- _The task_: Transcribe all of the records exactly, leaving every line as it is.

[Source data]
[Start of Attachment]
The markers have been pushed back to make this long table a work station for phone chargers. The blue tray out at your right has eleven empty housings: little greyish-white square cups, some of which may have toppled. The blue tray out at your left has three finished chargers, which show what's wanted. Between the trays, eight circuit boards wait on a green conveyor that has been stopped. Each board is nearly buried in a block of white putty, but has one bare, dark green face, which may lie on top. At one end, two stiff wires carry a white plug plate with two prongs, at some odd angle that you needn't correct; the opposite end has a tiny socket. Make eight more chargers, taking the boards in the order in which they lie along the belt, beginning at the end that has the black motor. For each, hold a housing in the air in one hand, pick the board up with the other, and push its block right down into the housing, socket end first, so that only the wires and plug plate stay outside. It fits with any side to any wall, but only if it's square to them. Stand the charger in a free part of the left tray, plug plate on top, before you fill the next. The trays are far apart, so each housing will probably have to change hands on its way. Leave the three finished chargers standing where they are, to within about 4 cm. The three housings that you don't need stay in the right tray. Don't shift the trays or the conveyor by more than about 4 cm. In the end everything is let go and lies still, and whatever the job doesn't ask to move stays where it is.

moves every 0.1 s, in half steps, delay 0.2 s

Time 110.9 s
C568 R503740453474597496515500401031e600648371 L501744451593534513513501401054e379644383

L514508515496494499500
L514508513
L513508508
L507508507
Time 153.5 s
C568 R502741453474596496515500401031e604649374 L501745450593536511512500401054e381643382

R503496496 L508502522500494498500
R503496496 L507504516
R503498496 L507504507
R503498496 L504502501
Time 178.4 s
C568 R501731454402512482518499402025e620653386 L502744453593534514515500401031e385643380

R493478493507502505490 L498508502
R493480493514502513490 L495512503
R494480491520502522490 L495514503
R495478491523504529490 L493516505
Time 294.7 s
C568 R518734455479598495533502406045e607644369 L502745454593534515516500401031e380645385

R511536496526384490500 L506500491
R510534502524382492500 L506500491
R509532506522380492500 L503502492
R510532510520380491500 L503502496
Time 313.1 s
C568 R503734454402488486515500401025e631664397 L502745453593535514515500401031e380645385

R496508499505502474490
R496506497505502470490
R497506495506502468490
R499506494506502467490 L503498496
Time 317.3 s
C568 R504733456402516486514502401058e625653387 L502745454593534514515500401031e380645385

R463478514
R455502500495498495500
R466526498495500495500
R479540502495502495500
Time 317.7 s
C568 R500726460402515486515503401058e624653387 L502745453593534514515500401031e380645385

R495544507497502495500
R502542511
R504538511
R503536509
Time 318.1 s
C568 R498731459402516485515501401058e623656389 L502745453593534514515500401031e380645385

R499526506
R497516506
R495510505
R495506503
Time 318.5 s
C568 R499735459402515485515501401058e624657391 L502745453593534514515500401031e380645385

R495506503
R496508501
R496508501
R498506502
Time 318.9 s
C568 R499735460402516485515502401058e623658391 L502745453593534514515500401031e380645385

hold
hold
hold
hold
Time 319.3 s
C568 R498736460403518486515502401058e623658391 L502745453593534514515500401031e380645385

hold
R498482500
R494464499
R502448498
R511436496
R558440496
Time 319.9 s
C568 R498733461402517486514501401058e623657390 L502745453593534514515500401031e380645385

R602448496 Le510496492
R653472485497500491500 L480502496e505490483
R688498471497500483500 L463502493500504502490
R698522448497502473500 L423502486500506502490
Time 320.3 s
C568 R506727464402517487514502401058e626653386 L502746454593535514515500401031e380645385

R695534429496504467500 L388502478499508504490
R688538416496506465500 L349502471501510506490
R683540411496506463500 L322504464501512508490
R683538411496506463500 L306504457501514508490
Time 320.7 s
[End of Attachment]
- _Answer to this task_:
The markers have been pushed back to make this long table a work station for phone chargers. The blue tray out at your right has eleven empty housings: little greyish-white square cups, some of which may have toppled. The blue tray out at your left has three finished chargers, which show what's wanted. Between the trays, eight circuit boards wait on a green conveyor that has been stopped. Each board is nearly buried in a block of white putty, but has one bare, dark green face, which may lie on top. At one end, two stiff wires carry a white plug plate with two prongs, at some odd angle that you needn't correct; the opposite end has a tiny socket. Make eight more chargers, taking the boards in the order in which they lie along the belt, beginning at the end that has the black motor. For each, hold a housing in the air in one hand, pick the board up with the other, and push its block right down into the housing, socket end first, so that only the wires and plug plate stay outside. It fits with any side to any wall, but only if it's square to them. Stand the charger in a free part of the left tray, plug plate on top, before you fill the next. The trays are far apart, so each housing will probably have to change hands on its way. Leave the three finished chargers standing where they are, to within about 4 cm. The three housings that you don't need stay in the right tray. Don't shift the trays or the conveyor by more than about 4 cm. In the end everything is let go and lies still, and whatever the job doesn't ask to move stays where it is.

moves every 0.1 s, in half steps, delay 0.2 s

Time 110.9 s
C568 R503740453474597496515500401031e600648371 L501744451593534513513501401054e379644383

L514508515496494499500
L514508513
L513508508
L507508507
Time 153.5 s
C568 R502741453474596496515500401031e604649374 L501745450593536511512500401054e381643382

R503496496 L508502522500494498500
R503496496 L507504516
R503498496 L507504507
R503498496 L504502501
Time 178.4 s
C568 R501731454402512482518499402025e620653386 L502744453593534514515500401031e385643380

R493478493507502505490 L498508502
R493480493514502513490 L495512503
R494480491520502522490 L495514503
R495478491523504529490 L493516505
Time 294.7 s
C568 R518734455479598495533502406045e607644369 L502745454593534515516500401031e380645385

R511536496526384490500 L506500491
R510534502524382492500 L506500491
R509532506522380492500 L503502492
R510532510520380491500 L503502496
Time 313.1 s
C568 R503734454402488486515500401025e631664397 L502745453593535514515500401031e380645385

R496508499505502474490
R496506497505502470490
R497506495506502468490
R499506494506502467490 L503498496
Time 317.3 s
C568 R504733456402516486514502401058e625653387 L502745454593534514515500401031e380645385

R463478514
R455502500495498495500
R466526498495500495500
R479540502495502495500
Time 317.7 s
C568 R500726460402515486515503401058e624653387 L502745453593534514515500401031e380645385

R495544507497502495500
R502542511
R504538511
R503536509
Time 318.1 s
C568 R498731459402516485515501401058e623656389 L502745453593534514515500401031e380645385

R499526506
R497516506
R495510505
R495506503
Time 318.5 s
C568 R499735459402515485515501401058e624657391 L502745453593534514515500401031e380645385

R495506503
R496508501
R496508501
R498506502
Time 318.9 s
C568 R499735460402516485515502401058e623658391 L502745453593534514515500401031e380645385

hold
hold
hold
hold
Time 319.3 s
C568 R498736460403518486515502401058e623658391 L502745453593534514515500401031e380645385

hold
R498482500
R494464499
R502448498
R511436496
R558440496
Time 319.9 s
C568 R498733461402517486514501401058e623657390 L502745453593534514515500401031e380645385

R602448496 Le510496492
R653472485497500491500 L480502496e505490483
R688498471497500483500 L463502493500504502490
R698522448497502473500 L423502486500506502490
Time 320.3 s
C568 R506727464402517487514502401058e626653386 L502746454593535514515500401031e380645385

R695534429496504467500 L388502478499508504490
R688538416496506465500 L349502471501510506490
R683540411496506463500 L322504464501512508490
R683538411496506463500 L306504457501514508490
Time 320.7 s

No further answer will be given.